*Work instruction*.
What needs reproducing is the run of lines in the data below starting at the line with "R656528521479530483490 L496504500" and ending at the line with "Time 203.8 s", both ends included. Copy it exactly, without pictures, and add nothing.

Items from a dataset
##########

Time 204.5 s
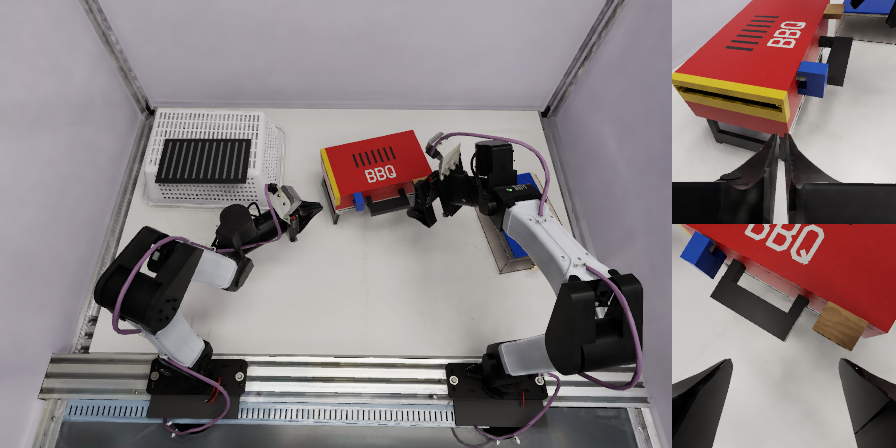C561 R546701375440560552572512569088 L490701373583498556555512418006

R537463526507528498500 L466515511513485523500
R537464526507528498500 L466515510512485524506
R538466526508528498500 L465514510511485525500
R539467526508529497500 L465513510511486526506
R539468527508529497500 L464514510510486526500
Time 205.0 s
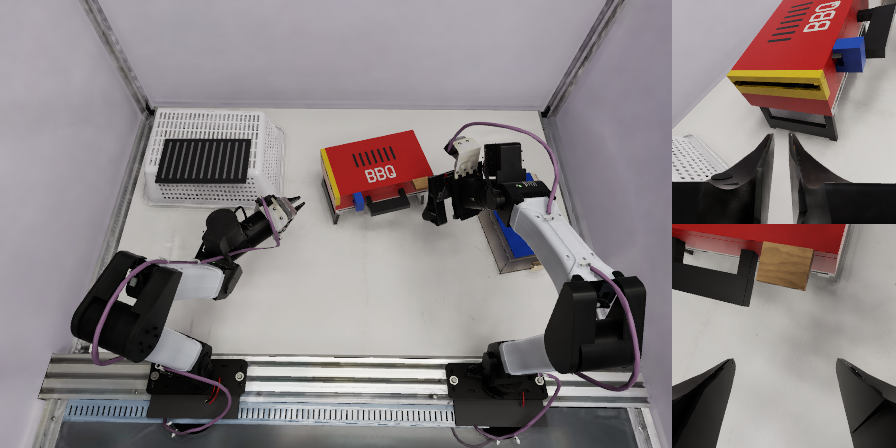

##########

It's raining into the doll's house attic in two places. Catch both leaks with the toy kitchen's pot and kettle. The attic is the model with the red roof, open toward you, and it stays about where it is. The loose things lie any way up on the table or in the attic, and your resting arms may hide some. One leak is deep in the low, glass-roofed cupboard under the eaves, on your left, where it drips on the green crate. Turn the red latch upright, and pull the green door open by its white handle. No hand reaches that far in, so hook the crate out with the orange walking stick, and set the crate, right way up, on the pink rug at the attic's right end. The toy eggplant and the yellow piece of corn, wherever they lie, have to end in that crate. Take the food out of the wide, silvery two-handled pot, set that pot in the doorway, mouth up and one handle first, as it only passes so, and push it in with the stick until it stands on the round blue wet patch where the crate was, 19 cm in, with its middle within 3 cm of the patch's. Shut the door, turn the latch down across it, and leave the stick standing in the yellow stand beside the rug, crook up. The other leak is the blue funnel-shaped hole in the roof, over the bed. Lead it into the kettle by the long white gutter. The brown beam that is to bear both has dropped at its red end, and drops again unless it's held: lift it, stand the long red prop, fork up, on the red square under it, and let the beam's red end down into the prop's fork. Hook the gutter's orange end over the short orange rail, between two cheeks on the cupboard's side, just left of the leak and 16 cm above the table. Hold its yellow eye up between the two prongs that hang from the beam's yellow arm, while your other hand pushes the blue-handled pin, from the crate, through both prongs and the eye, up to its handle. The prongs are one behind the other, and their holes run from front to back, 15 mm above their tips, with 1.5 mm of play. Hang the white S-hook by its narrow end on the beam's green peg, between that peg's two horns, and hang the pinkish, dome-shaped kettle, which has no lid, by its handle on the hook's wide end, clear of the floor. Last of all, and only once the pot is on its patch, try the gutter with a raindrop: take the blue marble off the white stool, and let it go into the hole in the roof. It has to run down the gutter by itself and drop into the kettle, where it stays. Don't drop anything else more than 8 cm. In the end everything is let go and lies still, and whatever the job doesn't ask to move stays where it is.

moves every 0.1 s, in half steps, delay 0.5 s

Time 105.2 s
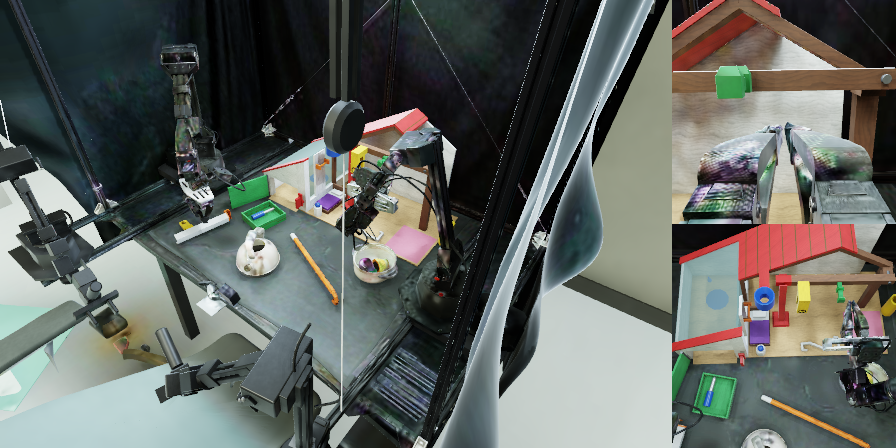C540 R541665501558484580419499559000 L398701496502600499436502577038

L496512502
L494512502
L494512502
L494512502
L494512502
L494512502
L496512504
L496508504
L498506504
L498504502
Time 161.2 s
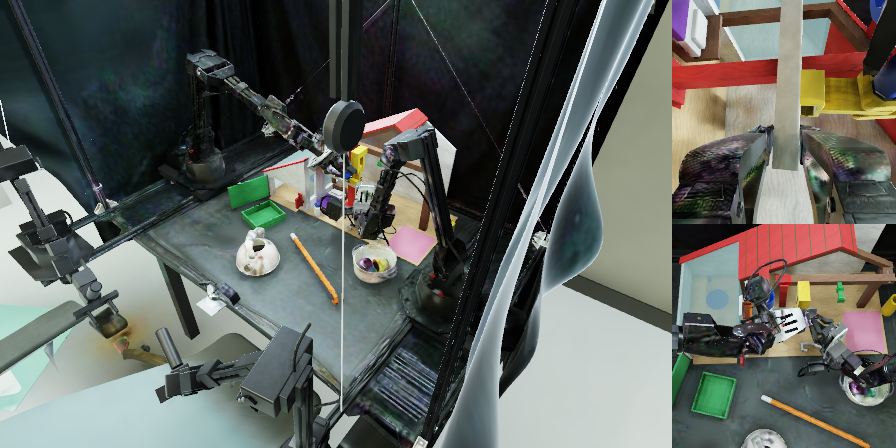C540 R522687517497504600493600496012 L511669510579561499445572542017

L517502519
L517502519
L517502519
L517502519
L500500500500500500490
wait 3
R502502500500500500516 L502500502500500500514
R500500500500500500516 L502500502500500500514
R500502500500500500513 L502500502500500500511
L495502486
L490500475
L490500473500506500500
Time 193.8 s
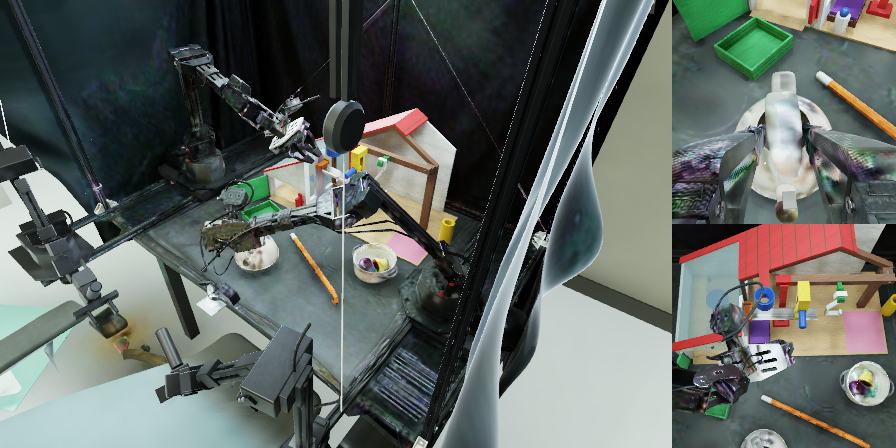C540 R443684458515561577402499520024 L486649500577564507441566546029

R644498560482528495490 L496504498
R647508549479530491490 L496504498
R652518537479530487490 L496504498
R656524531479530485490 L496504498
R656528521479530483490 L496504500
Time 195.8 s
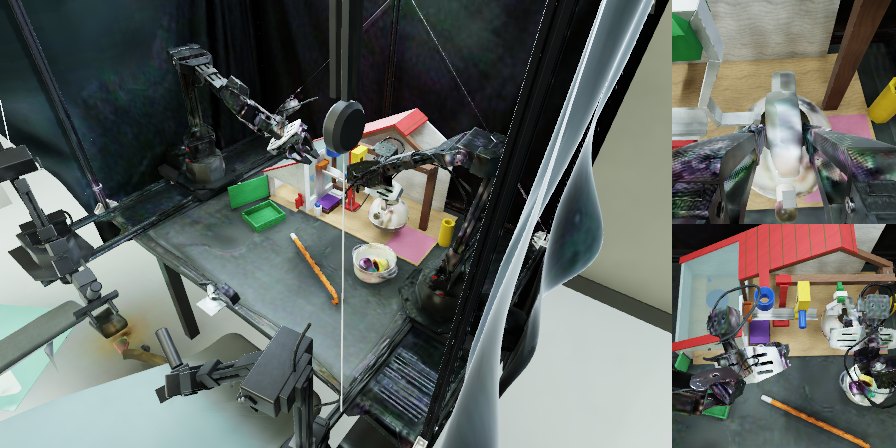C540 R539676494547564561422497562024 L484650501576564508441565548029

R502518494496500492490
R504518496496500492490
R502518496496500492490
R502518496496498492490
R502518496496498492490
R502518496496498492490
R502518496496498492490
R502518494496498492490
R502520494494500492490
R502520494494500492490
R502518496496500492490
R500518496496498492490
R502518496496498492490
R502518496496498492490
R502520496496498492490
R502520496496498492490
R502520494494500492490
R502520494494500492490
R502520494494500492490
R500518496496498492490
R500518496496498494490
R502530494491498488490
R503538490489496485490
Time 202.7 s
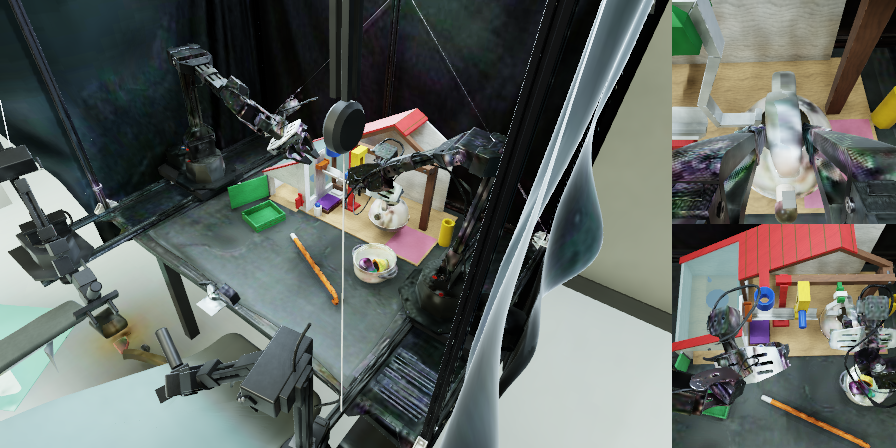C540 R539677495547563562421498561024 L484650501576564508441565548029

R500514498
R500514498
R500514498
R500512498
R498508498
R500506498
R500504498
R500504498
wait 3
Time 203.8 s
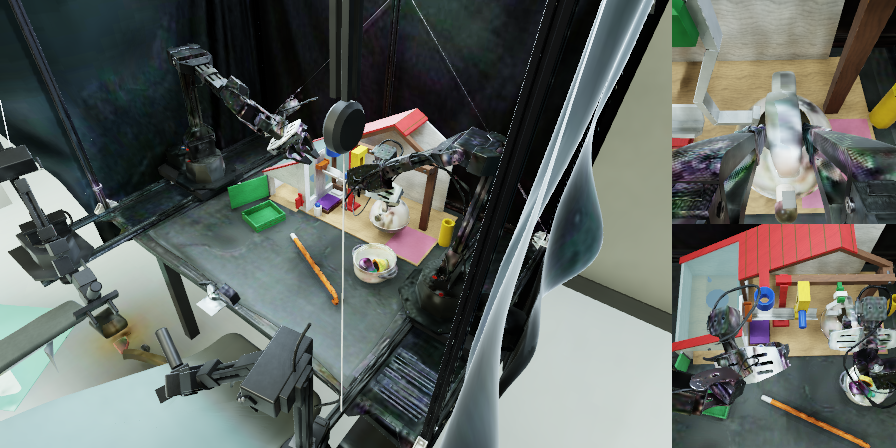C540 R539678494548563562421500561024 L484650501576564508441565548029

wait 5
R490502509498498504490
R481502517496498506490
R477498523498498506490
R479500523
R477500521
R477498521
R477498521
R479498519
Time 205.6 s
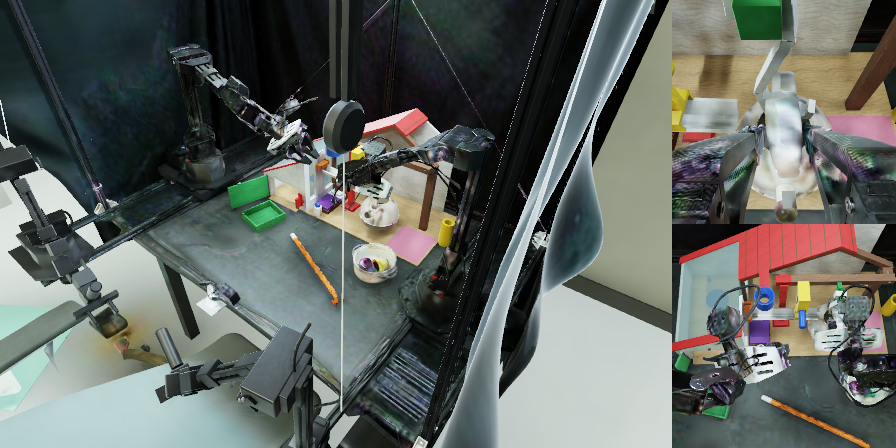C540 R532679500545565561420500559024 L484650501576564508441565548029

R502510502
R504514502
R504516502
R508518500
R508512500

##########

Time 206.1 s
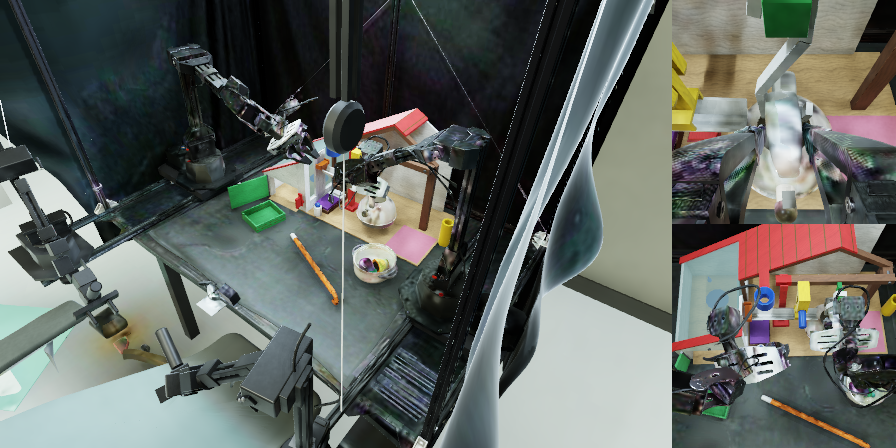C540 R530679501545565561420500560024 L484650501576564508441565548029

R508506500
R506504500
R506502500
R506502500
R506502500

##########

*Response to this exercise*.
R656528521479530483490 L496504500
Time 195.8 s
C540 R539676494547564561422497562024 L484650501576564508441565548029

R502518494496500492490
R504518496496500492490
R502518496496500492490
R502518496496498492490
R502518496496498492490
R502518496496498492490
R502518496496498492490
R502518494496498492490
R502520494494500492490
R502520494494500492490
R502518496496500492490
R500518496496498492490
R502518496496498492490
R502518496496498492490
R502520496496498492490
R502520496496498492490
R502520494494500492490
R502520494494500492490
R502520494494500492490
R500518496496498492490
R500518496496498494490
R502530494491498488490
R503538490489496485490
Time 202.7 s
C540 R539677495547563562421498561024 L484650501576564508441565548029

R500514498
R500514498
R500514498
R500512498
R498508498
R500506498
R500504498
R500504498
wait 3
Time 203.8 s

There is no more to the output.